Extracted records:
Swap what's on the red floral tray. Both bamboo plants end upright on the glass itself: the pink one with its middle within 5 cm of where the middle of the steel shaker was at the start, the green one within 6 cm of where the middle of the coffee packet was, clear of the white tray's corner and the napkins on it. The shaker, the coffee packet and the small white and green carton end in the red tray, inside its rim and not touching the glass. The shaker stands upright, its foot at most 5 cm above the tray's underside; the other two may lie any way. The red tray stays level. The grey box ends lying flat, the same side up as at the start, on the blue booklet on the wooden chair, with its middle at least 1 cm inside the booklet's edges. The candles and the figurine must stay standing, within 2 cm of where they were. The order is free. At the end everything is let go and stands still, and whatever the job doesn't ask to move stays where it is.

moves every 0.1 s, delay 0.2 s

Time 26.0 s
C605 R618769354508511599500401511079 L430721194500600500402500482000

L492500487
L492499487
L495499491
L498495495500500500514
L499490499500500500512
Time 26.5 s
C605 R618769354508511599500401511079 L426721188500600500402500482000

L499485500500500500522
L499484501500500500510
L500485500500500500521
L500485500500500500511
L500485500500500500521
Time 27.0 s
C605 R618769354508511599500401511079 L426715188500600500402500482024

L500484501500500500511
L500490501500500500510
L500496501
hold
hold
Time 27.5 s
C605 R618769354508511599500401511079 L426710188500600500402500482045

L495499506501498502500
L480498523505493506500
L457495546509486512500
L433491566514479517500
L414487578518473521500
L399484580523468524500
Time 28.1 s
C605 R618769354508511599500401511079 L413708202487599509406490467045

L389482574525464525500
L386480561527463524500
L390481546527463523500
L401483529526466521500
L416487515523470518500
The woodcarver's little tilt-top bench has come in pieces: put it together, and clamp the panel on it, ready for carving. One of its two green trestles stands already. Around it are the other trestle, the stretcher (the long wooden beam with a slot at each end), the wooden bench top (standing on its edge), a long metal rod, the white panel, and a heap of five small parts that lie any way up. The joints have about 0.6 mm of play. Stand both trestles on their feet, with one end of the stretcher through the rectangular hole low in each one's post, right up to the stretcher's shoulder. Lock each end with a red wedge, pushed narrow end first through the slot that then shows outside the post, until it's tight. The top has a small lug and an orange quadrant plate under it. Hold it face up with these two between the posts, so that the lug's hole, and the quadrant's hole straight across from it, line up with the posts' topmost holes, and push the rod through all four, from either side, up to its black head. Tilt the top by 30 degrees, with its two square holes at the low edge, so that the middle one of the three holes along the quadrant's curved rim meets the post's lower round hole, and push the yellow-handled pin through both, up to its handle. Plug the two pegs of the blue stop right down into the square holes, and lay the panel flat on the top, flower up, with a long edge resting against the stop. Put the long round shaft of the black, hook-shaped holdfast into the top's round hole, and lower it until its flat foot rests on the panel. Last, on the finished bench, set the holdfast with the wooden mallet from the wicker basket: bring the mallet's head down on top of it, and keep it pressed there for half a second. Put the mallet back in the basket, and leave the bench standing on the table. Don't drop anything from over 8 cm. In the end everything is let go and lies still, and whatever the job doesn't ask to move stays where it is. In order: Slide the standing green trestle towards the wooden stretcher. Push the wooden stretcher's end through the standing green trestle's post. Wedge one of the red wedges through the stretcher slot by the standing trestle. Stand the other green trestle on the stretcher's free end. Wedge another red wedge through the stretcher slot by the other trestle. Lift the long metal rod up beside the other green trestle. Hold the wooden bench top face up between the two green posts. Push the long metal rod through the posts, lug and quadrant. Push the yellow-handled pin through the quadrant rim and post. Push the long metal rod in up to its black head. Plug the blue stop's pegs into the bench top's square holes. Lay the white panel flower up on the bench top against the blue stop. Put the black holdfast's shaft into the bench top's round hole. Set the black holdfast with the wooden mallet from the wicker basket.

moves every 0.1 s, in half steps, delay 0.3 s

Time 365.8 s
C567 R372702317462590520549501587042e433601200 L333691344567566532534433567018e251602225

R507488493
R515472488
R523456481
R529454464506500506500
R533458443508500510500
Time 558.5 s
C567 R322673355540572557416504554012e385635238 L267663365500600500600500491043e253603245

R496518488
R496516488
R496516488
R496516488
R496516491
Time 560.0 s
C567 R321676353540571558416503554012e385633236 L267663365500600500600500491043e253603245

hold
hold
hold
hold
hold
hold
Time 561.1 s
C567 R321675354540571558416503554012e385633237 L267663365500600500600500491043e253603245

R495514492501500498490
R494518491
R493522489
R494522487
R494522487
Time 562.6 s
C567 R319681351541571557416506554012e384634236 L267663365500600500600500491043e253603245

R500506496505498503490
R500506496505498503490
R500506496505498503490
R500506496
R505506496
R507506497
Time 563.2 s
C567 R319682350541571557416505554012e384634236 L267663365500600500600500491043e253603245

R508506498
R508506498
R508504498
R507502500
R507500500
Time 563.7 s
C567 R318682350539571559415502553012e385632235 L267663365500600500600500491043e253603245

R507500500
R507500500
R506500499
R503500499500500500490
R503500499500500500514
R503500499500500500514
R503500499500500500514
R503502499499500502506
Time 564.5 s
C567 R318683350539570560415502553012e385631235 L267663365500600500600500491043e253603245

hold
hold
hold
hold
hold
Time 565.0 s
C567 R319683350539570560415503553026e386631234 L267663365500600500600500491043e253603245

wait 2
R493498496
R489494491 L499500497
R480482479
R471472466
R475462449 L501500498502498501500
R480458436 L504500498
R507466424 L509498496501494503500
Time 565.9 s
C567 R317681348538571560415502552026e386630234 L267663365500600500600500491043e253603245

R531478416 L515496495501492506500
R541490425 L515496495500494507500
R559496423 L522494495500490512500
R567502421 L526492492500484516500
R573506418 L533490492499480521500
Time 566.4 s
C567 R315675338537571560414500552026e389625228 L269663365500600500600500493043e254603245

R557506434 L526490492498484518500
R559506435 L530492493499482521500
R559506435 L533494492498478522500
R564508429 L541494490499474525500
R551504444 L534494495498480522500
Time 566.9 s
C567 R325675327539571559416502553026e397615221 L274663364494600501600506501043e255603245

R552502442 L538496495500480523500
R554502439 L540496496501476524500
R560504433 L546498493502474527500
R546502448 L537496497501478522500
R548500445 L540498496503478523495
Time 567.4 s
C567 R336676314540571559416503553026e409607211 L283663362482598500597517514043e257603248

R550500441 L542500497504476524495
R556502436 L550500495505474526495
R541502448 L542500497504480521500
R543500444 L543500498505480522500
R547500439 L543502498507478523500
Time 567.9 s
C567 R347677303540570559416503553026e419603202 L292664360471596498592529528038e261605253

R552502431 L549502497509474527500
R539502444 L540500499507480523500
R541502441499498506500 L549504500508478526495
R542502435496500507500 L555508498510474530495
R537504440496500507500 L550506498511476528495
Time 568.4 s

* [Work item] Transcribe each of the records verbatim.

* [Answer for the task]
Swap what's on the red floral tray. Both bamboo plants end upright on the glass itself: the pink one with its middle within 5 cm of where the middle of the steel shaker was at the start, the green one within 6 cm of where the middle of the coffee packet was, clear of the white tray's corner and the napkins on it. The shaker, the coffee packet and the small white and green carton end in the red tray, inside its rim and not touching the glass. The shaker stands upright, its foot at most 5 cm above the tray's underside; the other two may lie any way. The red tray stays level. The grey box ends lying flat, the same side up as at the start, on the blue booklet on the wooden chair, with its middle at least 1 cm inside the booklet's edges. The candles and the figurine must stay standing, within 2 cm of where they were. The order is free. At the end everything is let go and stands still, and whatever the job doesn't ask to move stays where it is.

moves every 0.1 s, delay 0.2 s

Time 26.0 s
C605 R618769354508511599500401511079 L430721194500600500402500482000

L492500487
L492499487
L495499491
L498495495500500500514
L499490499500500500512
Time 26.5 s
C605 R618769354508511599500401511079 L426721188500600500402500482000

L499485500500500500522
L499484501500500500510
L500485500500500500521
L500485500500500500511
L500485500500500500521
Time 27.0 s
C605 R618769354508511599500401511079 L426715188500600500402500482024

L500484501500500500511
L500490501500500500510
L500496501
hold
hold
Time 27.5 s
C605 R618769354508511599500401511079 L426710188500600500402500482045

L495499506501498502500
L480498523505493506500
L457495546509486512500
L433491566514479517500
L414487578518473521500
L399484580523468524500
Time 28.1 s
C605 R618769354508511599500401511079 L413708202487599509406490467045

L389482574525464525500
L386480561527463524500
L390481546527463523500
L401483529526466521500
L416487515523470518500
The woodcarver's little tilt-top bench has come in pieces: put it together, and clamp the panel on it, ready for carving. One of its two green trestles stands already. Around it are the other trestle, the stretcher (the long wooden beam with a slot at each end), the wooden bench top (standing on its edge), a long metal rod, the white panel, and a heap of five small parts that lie any way up. The joints have about 0.6 mm of play. Stand both trestles on their feet, with one end of the stretcher through the rectangular hole low in each one's post, right up to the stretcher's shoulder. Lock each end with a red wedge, pushed narrow end first through the slot that then shows outside the post, until it's tight. The top has a small lug and an orange quadrant plate under it. Hold it face up with these two between the posts, so that the lug's hole, and the quadrant's hole straight across from it, line up with the posts' topmost holes, and push the rod through all four, from either side, up to its black head. Tilt the top by 30 degrees, with its two square holes at the low edge, so that the middle one of the three holes along the quadrant's curved rim meets the post's lower round hole, and push the yellow-handled pin through both, up to its handle. Plug the two pegs of the blue stop right down into the square holes, and lay the panel flat on the top, flower up, with a long edge resting against the stop. Put the long round shaft of the black, hook-shaped holdfast into the top's round hole, and lower it until its flat foot rests on the panel. Last, on the finished bench, set the holdfast with the wooden mallet from the wicker basket: bring the mallet's head down on top of it, and keep it pressed there for half a second. Put the mallet back in the basket, and leave the bench standing on the table. Don't drop anything from over 8 cm. In the end everything is let go and lies still, and whatever the job doesn't ask to move stays where it is. In order: Slide the standing green trestle towards the wooden stretcher. Push the wooden stretcher's end through the standing green trestle's post. Wedge one of the red wedges through the stretcher slot by the standing trestle. Stand the other green trestle on the stretcher's free end. Wedge another red wedge through the stretcher slot by the other trestle. Lift the long metal rod up beside the other green trestle. Hold the wooden bench top face up between the two green posts. Push the long metal rod through the posts, lug and quadrant. Push the yellow-handled pin through the quadrant rim and post. Push the long metal rod in up to its black head. Plug the blue stop's pegs into the bench top's square holes. Lay the white panel flower up on the bench top against the blue stop. Put the black holdfast's shaft into the bench top's round hole. Set the black holdfast with the wooden mallet from the wicker basket.

moves every 0.1 s, in half steps, delay 0.3 s

Time 365.8 s
C567 R372702317462590520549501587042e433601200 L333691344567566532534433567018e251602225

R507488493
R515472488
R523456481
R529454464506500506500
R533458443508500510500
Time 558.5 s
C567 R322673355540572557416504554012e385635238 L267663365500600500600500491043e253603245

R496518488
R496516488
R496516488
R496516488
R496516491
Time 560.0 s
C567 R321676353540571558416503554012e385633236 L267663365500600500600500491043e253603245

hold
hold
hold
hold
hold
hold
Time 561.1 s
C567 R321675354540571558416503554012e385633237 L267663365500600500600500491043e253603245

R495514492501500498490
R494518491
R493522489
R494522487
R494522487
Time 562.6 s
C567 R319681351541571557416506554012e384634236 L267663365500600500600500491043e253603245

R500506496505498503490
R500506496505498503490
R500506496505498503490
R500506496
R505506496
R507506497
Time 563.2 s
C567 R319682350541571557416505554012e384634236 L267663365500600500600500491043e253603245

R508506498
R508506498
R508504498
R507502500
R507500500
Time 563.7 s
C567 R318682350539571559415502553012e385632235 L267663365500600500600500491043e253603245

R507500500
R507500500
R506500499
R503500499500500500490
R503500499500500500514
R503500499500500500514
R503500499500500500514
R503502499499500502506
Time 564.5 s
C567 R318683350539570560415502553012e385631235 L267663365500600500600500491043e253603245

hold
hold
hold
hold
hold
Time 565.0 s
C567 R319683350539570560415503553026e386631234 L267663365500600500600500491043e253603245

wait 2
R493498496
R489494491 L499500497
R480482479
R471472466
R475462449 L501500498502498501500
R480458436 L504500498
R507466424 L509498496501494503500
Time 565.9 s
C567 R317681348538571560415502552026e386630234 L267663365500600500600500491043e253603245

R531478416 L515496495501492506500
R541490425 L515496495500494507500
R559496423 L522494495500490512500
R567502421 L526492492500484516500
R573506418 L533490492499480521500
Time 566.4 s
C567 R315675338537571560414500552026e389625228 L269663365500600500600500493043e254603245

R557506434 L526490492498484518500
R559506435 L530492493499482521500
R559506435 L533494492498478522500
R564508429 L541494490499474525500
R551504444 L534494495498480522500
Time 566.9 s
C567 R325675327539571559416502553026e397615221 L274663364494600501600506501043e255603245

R552502442 L538496495500480523500
R554502439 L540496496501476524500
R560504433 L546498493502474527500
R546502448 L537496497501478522500
R548500445 L540498496503478523495
Time 567.4 s
C567 R336676314540571559416503553026e409607211 L283663362482598500597517514043e257603248

R550500441 L542500497504476524495
R556502436 L550500495505474526495
R541502448 L542500497504480521500
R543500444 L543500498505480522500
R547500439 L543502498507478523500
Time 567.9 s
C567 R347677303540570559416503553026e419603202 L292664360471596498592529528038e261605253

R552502431 L549502497509474527500
R539502444 L540500499507480523500
R541502441499498506500 L549504500508478526495
R542502435496500507500 L555508498510474530495
R537504440496500507500 L550506498511476528495
Time 568.4 s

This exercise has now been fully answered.